Make it easier to use standard iterators as a token source
Is there an existing issue for this?
- [x] I have searched the existing issues
What problem does this feature solve?
Currently Formatter.Format accepts an Iterator argument, but it's hard (or at any rate less performant) to adapt a standard library iterator (e.g. iter.Seq[chroma.Token]) into this form.
Specifically, we can do it with something like this code but iter.Pull is considerably slower than a straight function invocation so this is less than ideal. Alternatively we could use slices.Collect to collect the tokens into a slice and then define a simple chroma.Iterator to iterate over those items, but that ends up allocating the entire slice twice, because the first thing that Format does is collect all the tokens into a slice!
What feature do you propose?
The easiest thing here might be to provide an entry point that takes a slice rather than an iterator: essentially just export Formatter.writeHTML as is.
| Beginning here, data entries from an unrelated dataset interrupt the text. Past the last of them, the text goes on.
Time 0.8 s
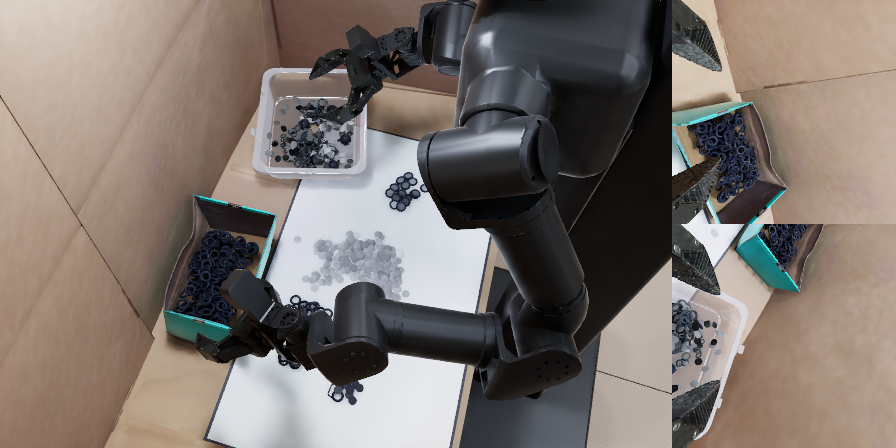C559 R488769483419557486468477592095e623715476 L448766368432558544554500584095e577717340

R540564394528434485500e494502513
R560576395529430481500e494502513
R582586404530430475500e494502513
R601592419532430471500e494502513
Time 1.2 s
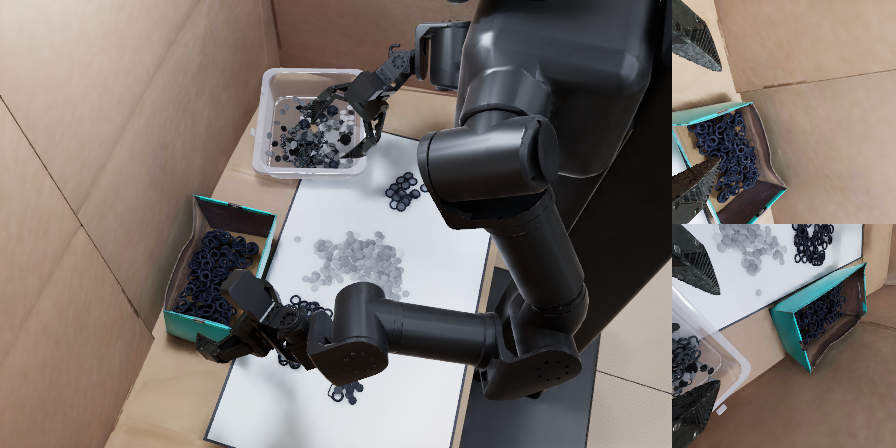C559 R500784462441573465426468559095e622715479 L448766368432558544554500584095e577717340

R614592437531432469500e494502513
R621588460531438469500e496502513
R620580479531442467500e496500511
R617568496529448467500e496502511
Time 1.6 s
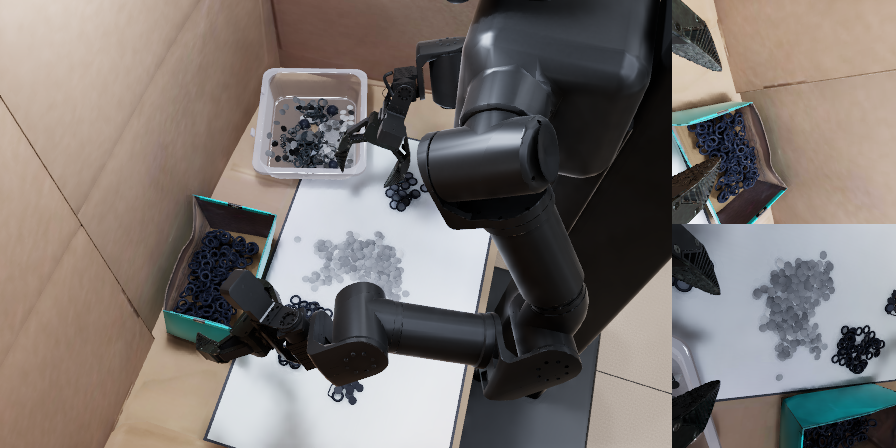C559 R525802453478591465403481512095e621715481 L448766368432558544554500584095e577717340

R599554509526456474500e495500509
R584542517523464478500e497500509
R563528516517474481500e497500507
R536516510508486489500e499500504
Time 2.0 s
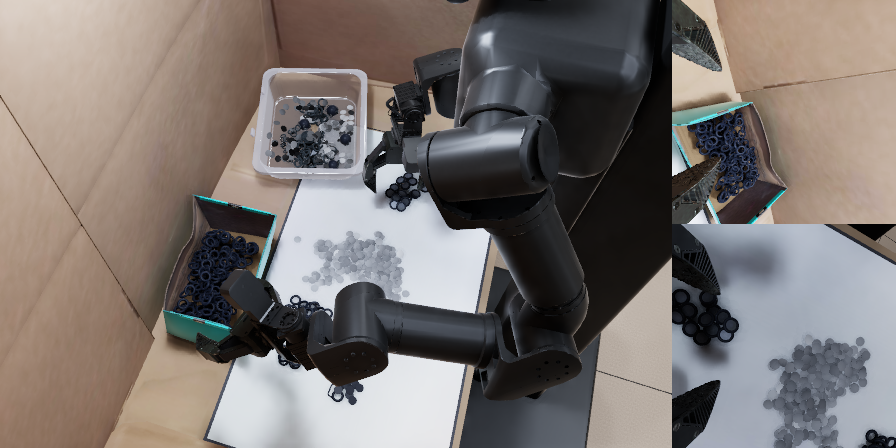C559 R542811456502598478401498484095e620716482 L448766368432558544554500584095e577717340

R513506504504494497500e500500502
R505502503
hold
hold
Alternatively, perhaps define
type IteratorV2 iter.Seq[Token]
and define new entry points in terms of that (it's straightforward to adapt the old entry points to use that interface).
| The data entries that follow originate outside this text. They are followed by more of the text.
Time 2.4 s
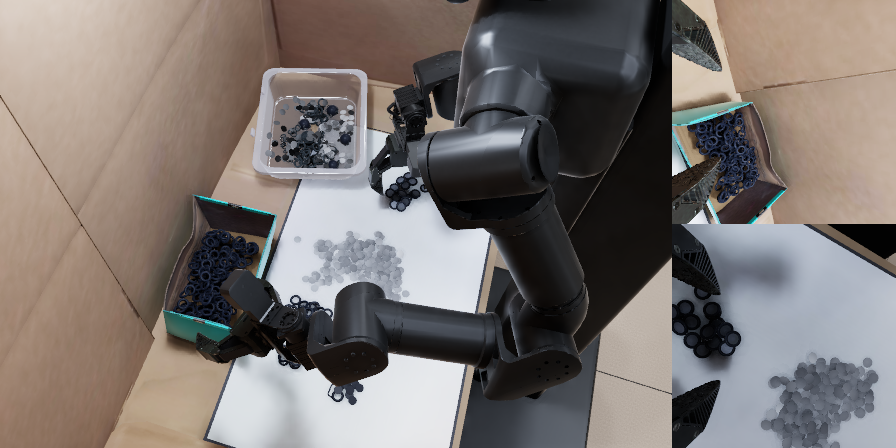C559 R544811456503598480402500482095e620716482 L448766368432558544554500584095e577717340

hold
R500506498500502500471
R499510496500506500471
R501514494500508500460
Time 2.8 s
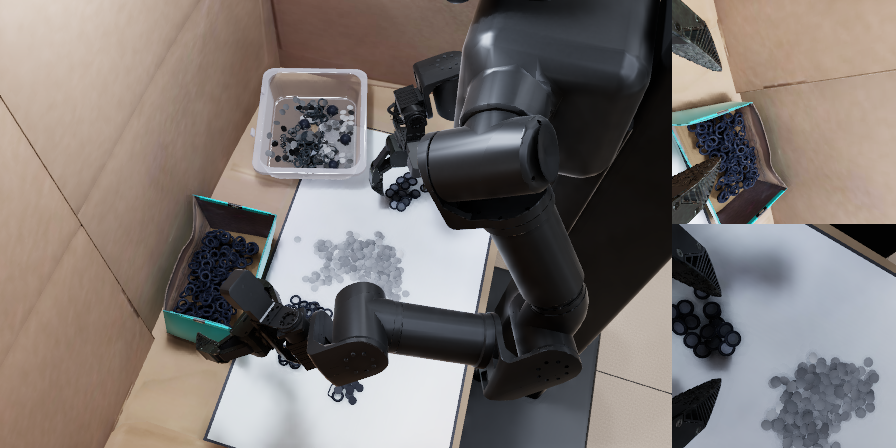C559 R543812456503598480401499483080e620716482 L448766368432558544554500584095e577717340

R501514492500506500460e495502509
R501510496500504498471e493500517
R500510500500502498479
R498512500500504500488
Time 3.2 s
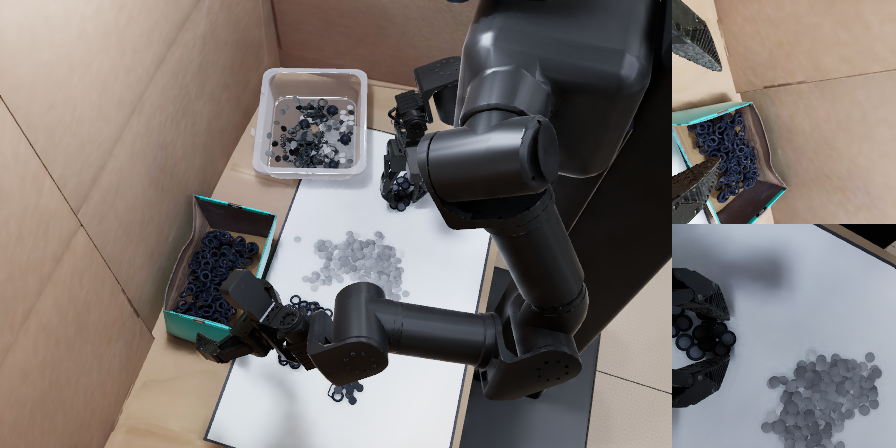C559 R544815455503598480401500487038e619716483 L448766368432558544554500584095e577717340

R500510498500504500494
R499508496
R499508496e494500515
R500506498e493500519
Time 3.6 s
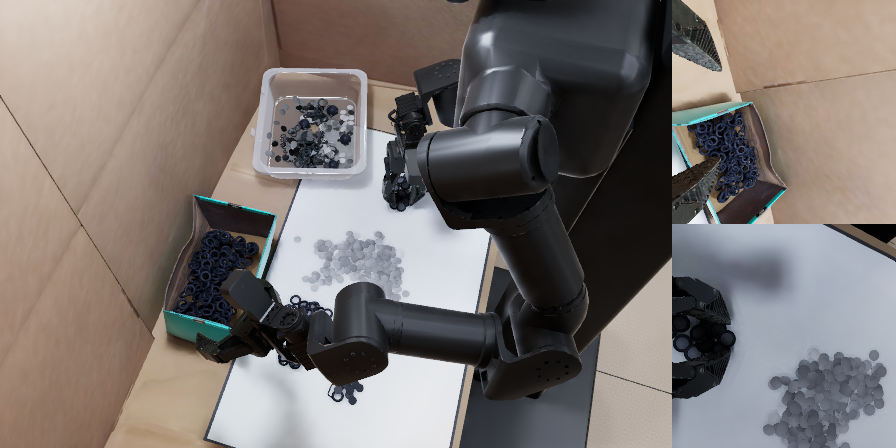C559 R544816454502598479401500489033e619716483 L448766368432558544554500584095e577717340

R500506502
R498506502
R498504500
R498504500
Alternatively (most invasive) define an entirely new API in terms of the new stdlib iterator standard.
Coincidentally, I just created a branch last week that switches Chroma to stdlib iterators. It would be a breaking change though, so I'd need to cut a v2.
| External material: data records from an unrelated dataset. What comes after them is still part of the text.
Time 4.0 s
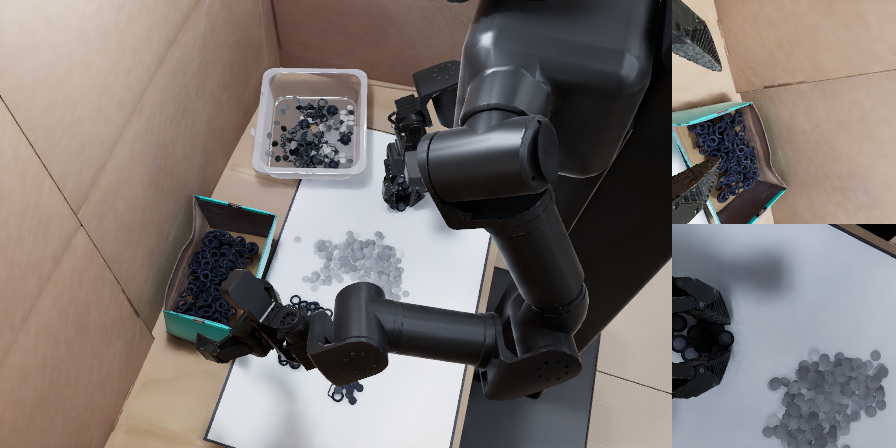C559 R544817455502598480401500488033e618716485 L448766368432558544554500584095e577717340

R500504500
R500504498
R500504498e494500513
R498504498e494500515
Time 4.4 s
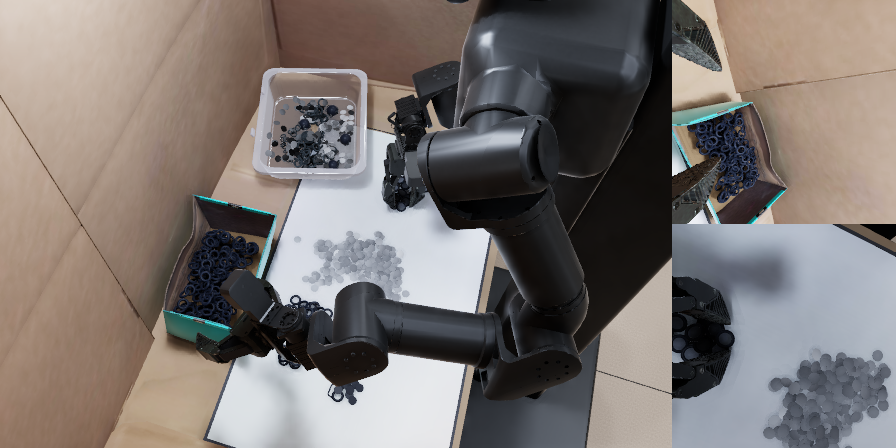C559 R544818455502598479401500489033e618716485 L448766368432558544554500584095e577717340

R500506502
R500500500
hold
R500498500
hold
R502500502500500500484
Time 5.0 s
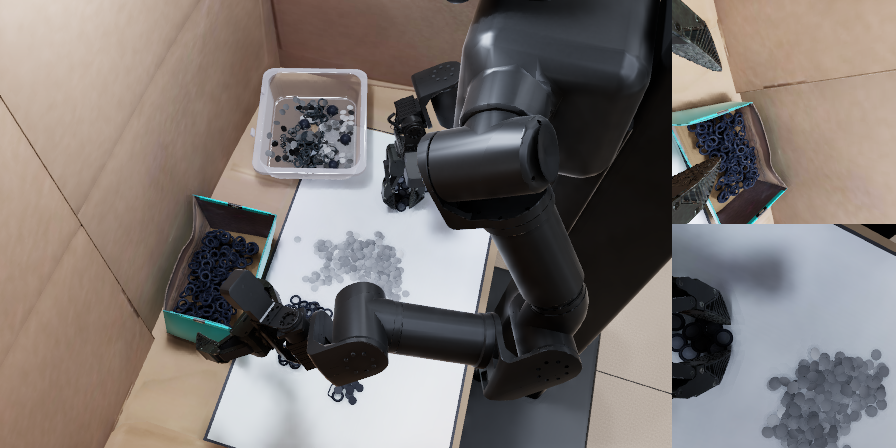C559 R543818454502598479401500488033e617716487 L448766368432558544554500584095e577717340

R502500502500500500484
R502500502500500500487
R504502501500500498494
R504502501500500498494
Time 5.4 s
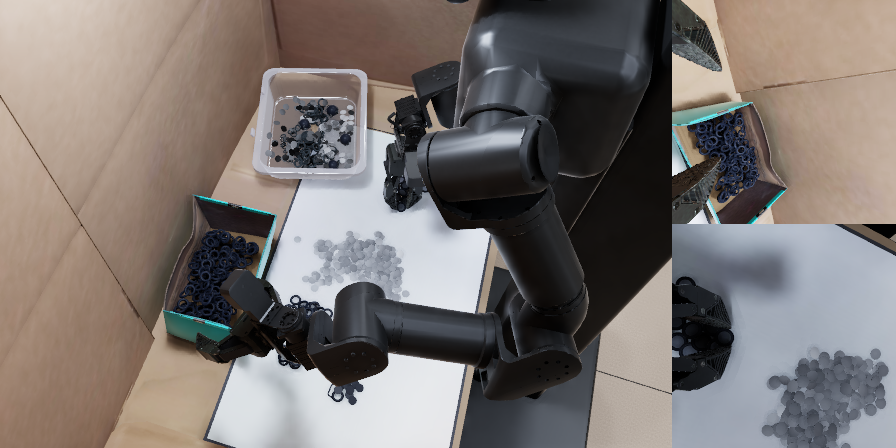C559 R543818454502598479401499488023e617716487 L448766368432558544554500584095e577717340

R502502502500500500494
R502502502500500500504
Though what's the actual use case that you're thinking of?
The actual use case we're thinking of is syntax highlighting in the CUE Central Registry source view (not yet landed yet, so I can't link to an actual example). The tokenization logic is more complex than is easily expressed with regular expressions, so it seems to make sense to use the actual scanner package to determine tokens. However, that scanner does not return tokens for white space, so there's not a one-to-one correspondence between calls to the token iterator function and calls to Scanner.Scan.
With a push-based iterator, it's pretty trivial to write the token producer; something like this (untested): https://go.dev/play/p/Rl-KN4lurS1
With a pull-based iterator such as chroma.Iterator it's harder to do and quite easy to get wrong - we need to store a pending token while we return white space and return it in a subsequent call.
Hope that makes sense!
I'd very much support making a v2 version if you're up for it: it makes a lot of sense to use the standard iterator pattern now that there is one.
Coincidentally, I just created a https://github.com/alecthomas/chroma/pull/1144 last week that switches Chroma to stdlib iterators. It would be a breaking change though, so I'd need to cut a v2.
In case you might find it useful, I added a few drive-by comments on that PR.